Когда начинается чтение книг запоем, тут же, разумеется, возникает непреодолимая любовь к стихотворчеству, а затем уж и к театру. Пристанище начинающие поэты тогда находили, как правило, в официальных учреждениях вроде Дворца пионеров. Настоящая же свобода самовыражения, как свидетельствует история поэтических объединений того времени, была возможной под крылом какого-нибудь “божьего одуванчика”, преданной идее просвещения и высоким духовным идеалам библиотекарши. В Москве такой женщиной была Мария Марковна Шур из библиотеки им. Фурманова, поддержавшая развитие поэтического дара Леонида Губанова, Юрия Кублановского, Саши Соколова и Владимира Алейникова. А в Минске — Инна Евсеевна из библиотеки Дома искусств. Случались в этом городе и события необыкновенные, даже для той поры невозможные. Например, проведение в Доме искусств под эгидой ЦК комсомола встречи со старинным другом Турбиной Костей Азадовским, который читал в течение трех часов лично им найденную и переведенную переписку Цветаевой и Рильке. В соответствии с маразмом того времени за опубликование этой переписки за рубежом он был арестован в Питере и провел год в Магадане. Интересна поэтическая реакция автора книги, девушки из семьи, принадлежавшей к советской элите, на это трагическое событие:
Так вот он — тот прежний, кудрявый, живой,
Его на машине везут грузовой.
Он в кузове едет — под стражей,
И я пробираюсь туда же…
Так начинался обвал советской системы. Тут было дело не в ленинском постулате; “верхи не могут, а низы не хотят”, а в том, что повсеместная ложь как та дрянь, которую подсыпают в воруемый цемент, чтобы не обнаруживалось это воровство. А такая эрзац-цементная основа долго не простоит при любом раскладе сил и при любом социальном строе.
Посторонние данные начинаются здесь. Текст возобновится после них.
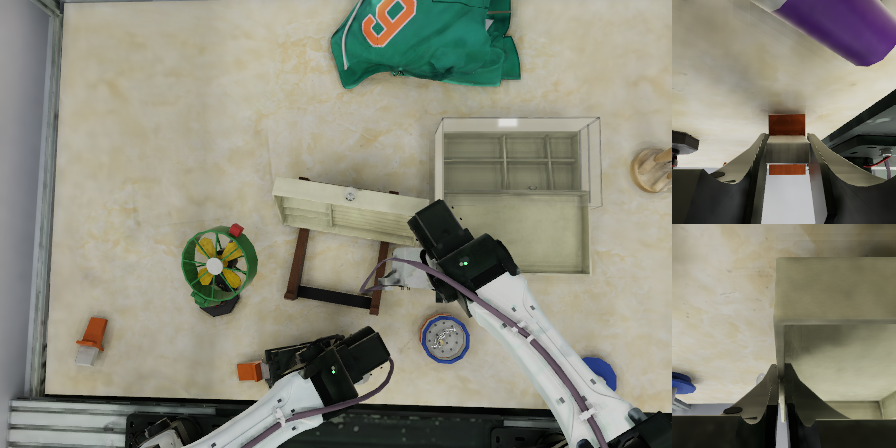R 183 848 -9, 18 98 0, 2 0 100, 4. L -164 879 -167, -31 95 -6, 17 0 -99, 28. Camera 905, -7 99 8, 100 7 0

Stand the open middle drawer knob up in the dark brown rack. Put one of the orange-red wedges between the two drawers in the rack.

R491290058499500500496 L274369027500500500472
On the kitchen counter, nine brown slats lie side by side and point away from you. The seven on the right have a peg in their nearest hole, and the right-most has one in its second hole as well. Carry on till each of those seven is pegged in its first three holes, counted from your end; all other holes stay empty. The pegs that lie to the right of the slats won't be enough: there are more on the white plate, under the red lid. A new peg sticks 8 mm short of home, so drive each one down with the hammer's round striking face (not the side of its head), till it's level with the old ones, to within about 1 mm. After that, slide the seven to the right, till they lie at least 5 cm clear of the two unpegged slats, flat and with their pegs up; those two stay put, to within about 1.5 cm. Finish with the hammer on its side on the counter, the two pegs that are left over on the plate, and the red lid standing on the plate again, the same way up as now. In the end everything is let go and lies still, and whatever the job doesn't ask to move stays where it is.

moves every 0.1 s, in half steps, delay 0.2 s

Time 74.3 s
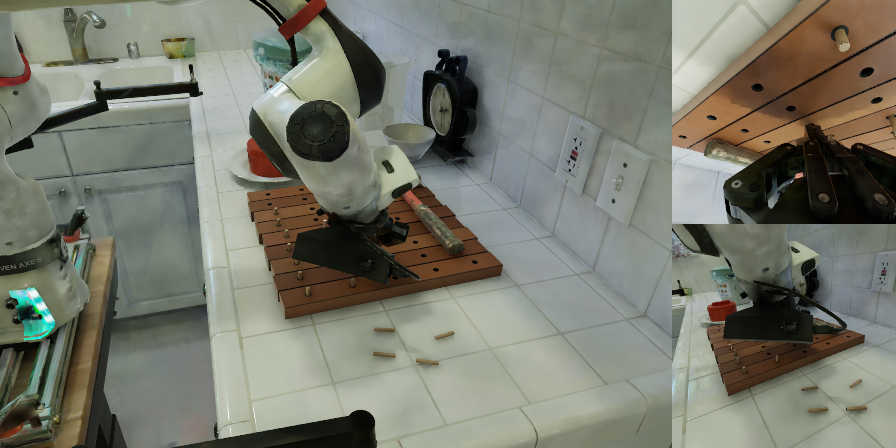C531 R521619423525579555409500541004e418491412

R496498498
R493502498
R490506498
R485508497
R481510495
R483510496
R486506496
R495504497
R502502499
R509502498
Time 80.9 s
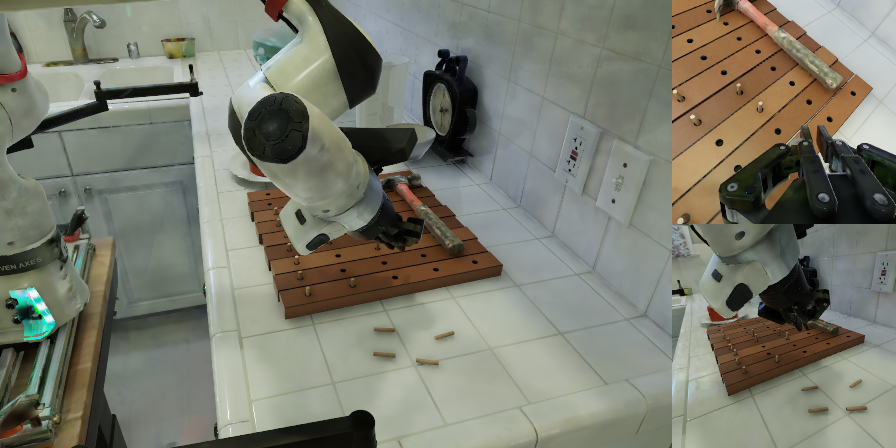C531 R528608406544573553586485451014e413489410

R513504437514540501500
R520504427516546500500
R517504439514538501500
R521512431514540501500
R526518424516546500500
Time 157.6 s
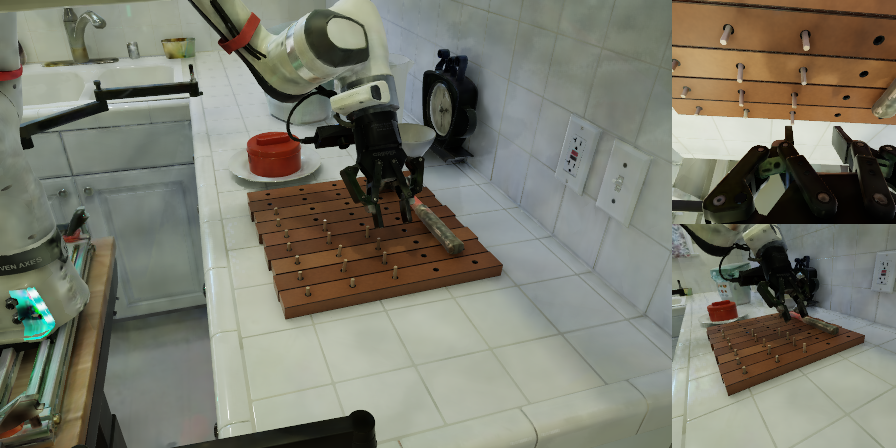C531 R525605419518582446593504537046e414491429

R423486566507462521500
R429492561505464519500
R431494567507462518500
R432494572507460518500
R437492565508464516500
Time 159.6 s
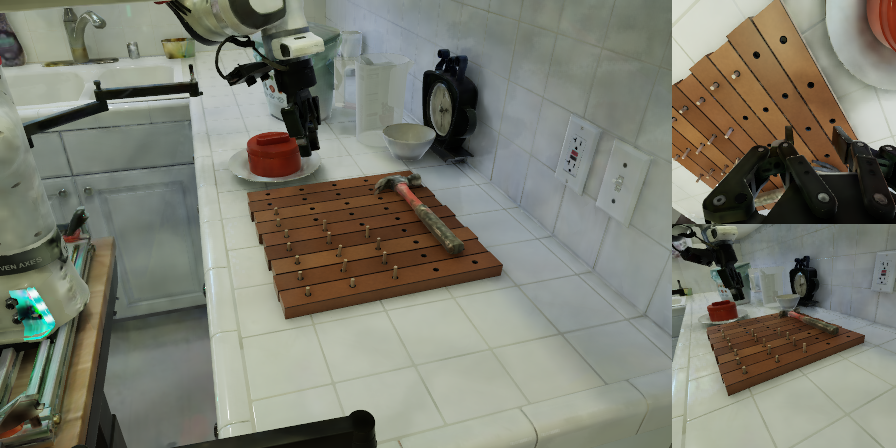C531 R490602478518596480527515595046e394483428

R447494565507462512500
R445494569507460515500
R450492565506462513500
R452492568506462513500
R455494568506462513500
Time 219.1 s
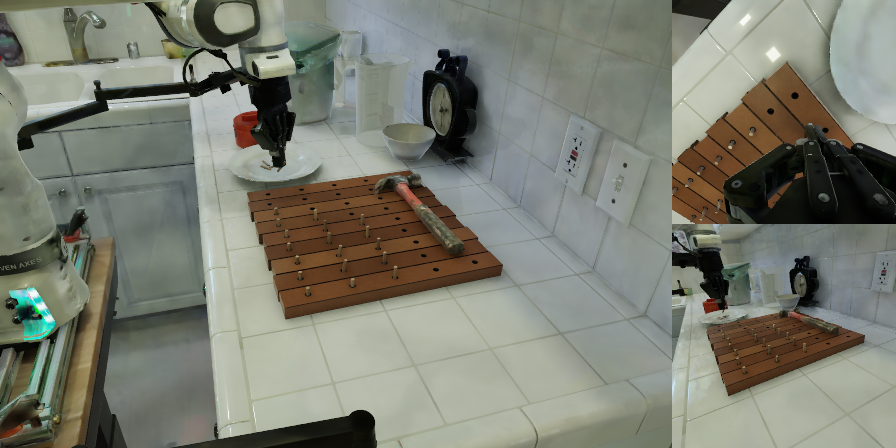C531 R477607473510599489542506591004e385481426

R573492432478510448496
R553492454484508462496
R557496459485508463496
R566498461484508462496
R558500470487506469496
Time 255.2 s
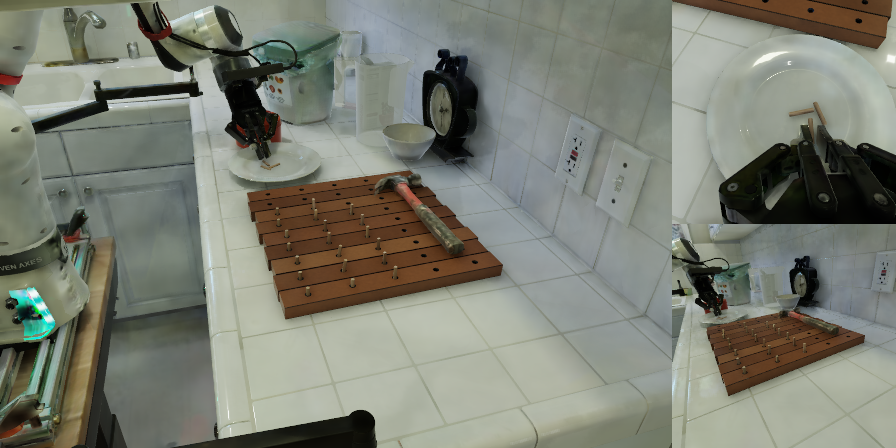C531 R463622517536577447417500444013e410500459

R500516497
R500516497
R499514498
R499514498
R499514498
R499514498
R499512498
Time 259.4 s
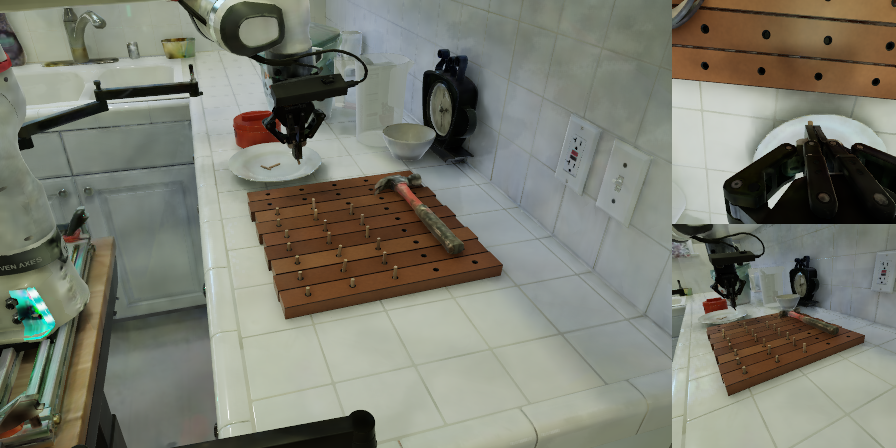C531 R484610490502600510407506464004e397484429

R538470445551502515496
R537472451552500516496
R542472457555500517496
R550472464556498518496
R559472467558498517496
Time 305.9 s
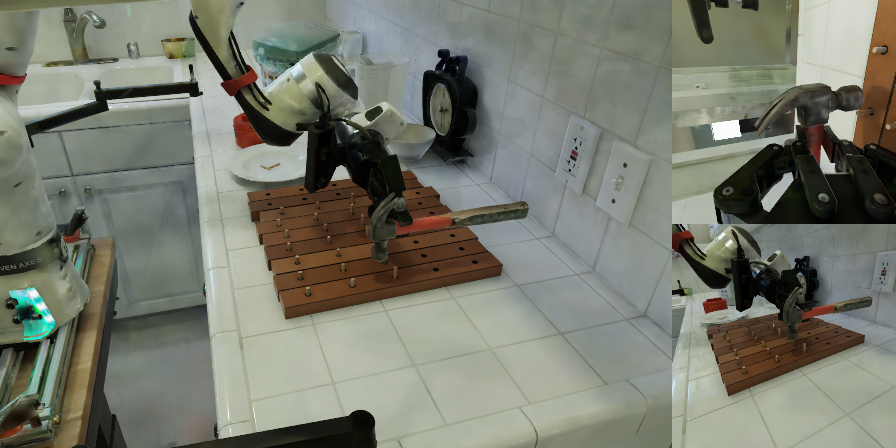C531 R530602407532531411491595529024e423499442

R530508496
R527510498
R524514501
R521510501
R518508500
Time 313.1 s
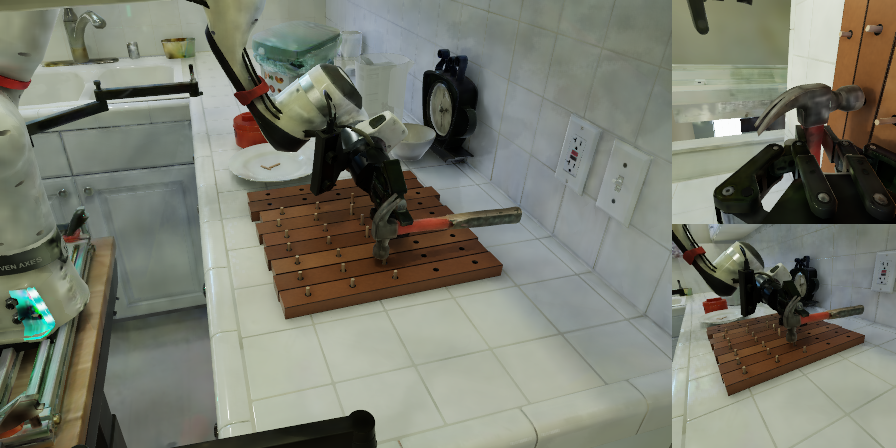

Культурный молодежный круг, существовавший в Минске, очерчен Любовью Турбиной довольно точно и основательно. Не забыты самые заметные творческие лица из театрального и музыкального мира, его составляющие. Это звезда минского Театра оперы и балета Алла Корзенкова, это знаменитый балетмейстер Валентин Елизарьев, по просьбе которого Турбина написала стихотворное либретто к балету Стравинского “Жар-птица” в его постановке. Это композиторы Владимир Грушевский, сочинивший колыбельную и романс на стихи автора книги, а также Галина Горелова, Саша Литвиновский и Дима Явтухович. К музыке у Любови Турбиной особое отношение. Для нее она — магическая сила, эликсир жизни:
И если не музыка — что же
Продлит экзистенции миг,
Раздвинуть пределы поможет,
И мы не упремся в тупик?
Книга Любови Турбиной о людях, которые, с ее точки зрения, воплощают лицо города, и о городе, который духовно возвышает этих людей. Поэтому так естественно появление в ней главок “Дом над излучиной реки”, “Университетская набережная”, “Улица Петра Лаврова”. Панорама жизни не одного человека, а целого поколения разворачивается на ее страницах. Повествование это, слава богу, еще не закончено, а что нас ожидает впереди — не дано знать никому.